Cole Wyeth comments on Alignment Proposal: Adversarially Robust Augmentation and Distillation

Cole Wyeth 26 May 2025 9:52 UTC
2 points
0
I will change that one sentence you bounced off of by adding something like “in expectation.”
The rest of the post also to me reads rather as “and now magic may happen, because we’re talking to a smarter advisor, who may be able to persuade us that there’s a good reason why we should trust it”. I can’t disprove that, for obvious Vingean reasons, but similarly I don’t think you’ve proved that it will happen, or that we could accurately decide whether the advisor’s argument that it can be trusted can itself be trusted (assuming that it’s not a mathematical proof that we can just run through a proof checker, which I am reasonable confident will be impractical even for an AI smarter than us — basically because ‘harmed’ has a ridiculously complex definition: the entire of human values).
This doesn’t sound like a description of ARAD at all. I don’t want the smart advisor to convince me to trust it. I want to combine cryptography and sequential decision theory to prove theorems that tell me which types of advice I can safely listen to from an untrusted advisor.
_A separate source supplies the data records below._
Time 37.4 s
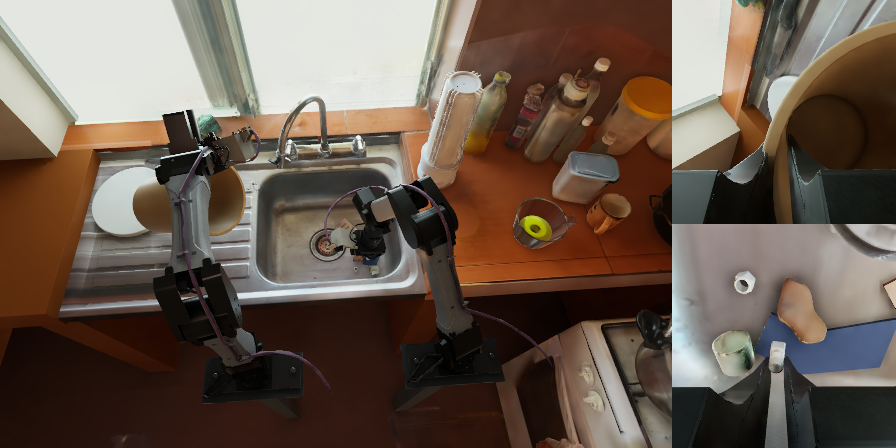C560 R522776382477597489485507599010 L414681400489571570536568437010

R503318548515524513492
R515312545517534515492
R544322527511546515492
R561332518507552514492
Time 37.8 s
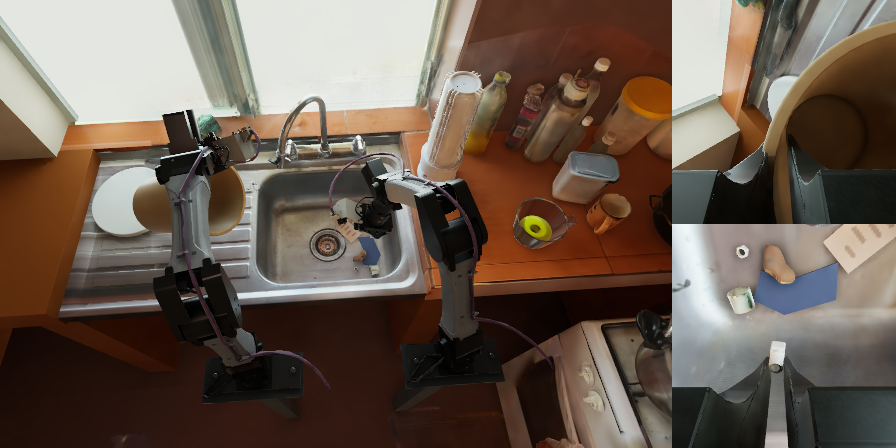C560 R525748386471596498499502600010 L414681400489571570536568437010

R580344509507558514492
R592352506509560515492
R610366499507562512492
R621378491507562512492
- RogerDearnaley 26 May 2025 10:56 UTC
  2 points
  0
  Parent
  Then it appears I have misunderstood your arguments — whether that’s just a failing on my part, or suggests they could be better phrased/explained, I can’t tell you.
  One other reaction of mine to your post: you repeatedly mention ‘protocols’ for the communication between principal and agent. This, to my ear, sounds a lot like cryptographic protocols, and I immediately want details and to do a mathematical analysis of what I believe about their security properties — but this post doesn’t actually provide any details of any protocols, that I could find. I think that’s a major part of what I’m getting a sense that the argument contains elements of “now magic happens”.
  Perhaps some simple, concrete examples would help here? Even a toy example. Or maybe the word protocol is somehow giving me the wrong expectations?
  I seem to be bouncing off this proposal document — I’m wondering if there are unexplained assumptions, background, or parts of the argument that I’m missing?
  - Cole Wyeth 26 May 2025 10:59 UTC
    2 points
    0
    Parent
    Right—I wouldn’t describe it as magic, but the vast majority of the math still needs to be done, which includes protocol design. I did give explicit toy examples A) and B).
    - RogerDearnaley 26 May 2025 19:10 UTC
      2 points
      0
      Parent
      Clearly I didn’t read your post sufficiently carefully. Fair point: yes, you did address that, and I simply missed it somehow. Yes, you did mean cryptographic protocols, specifically ones of the Merlin-Arthur form.
      I suspect that your the exposition could be made clearer, or better motivate readers who are skimming LW posts to engage with it — but that’s a writing suggestion, not a critique of the ideas.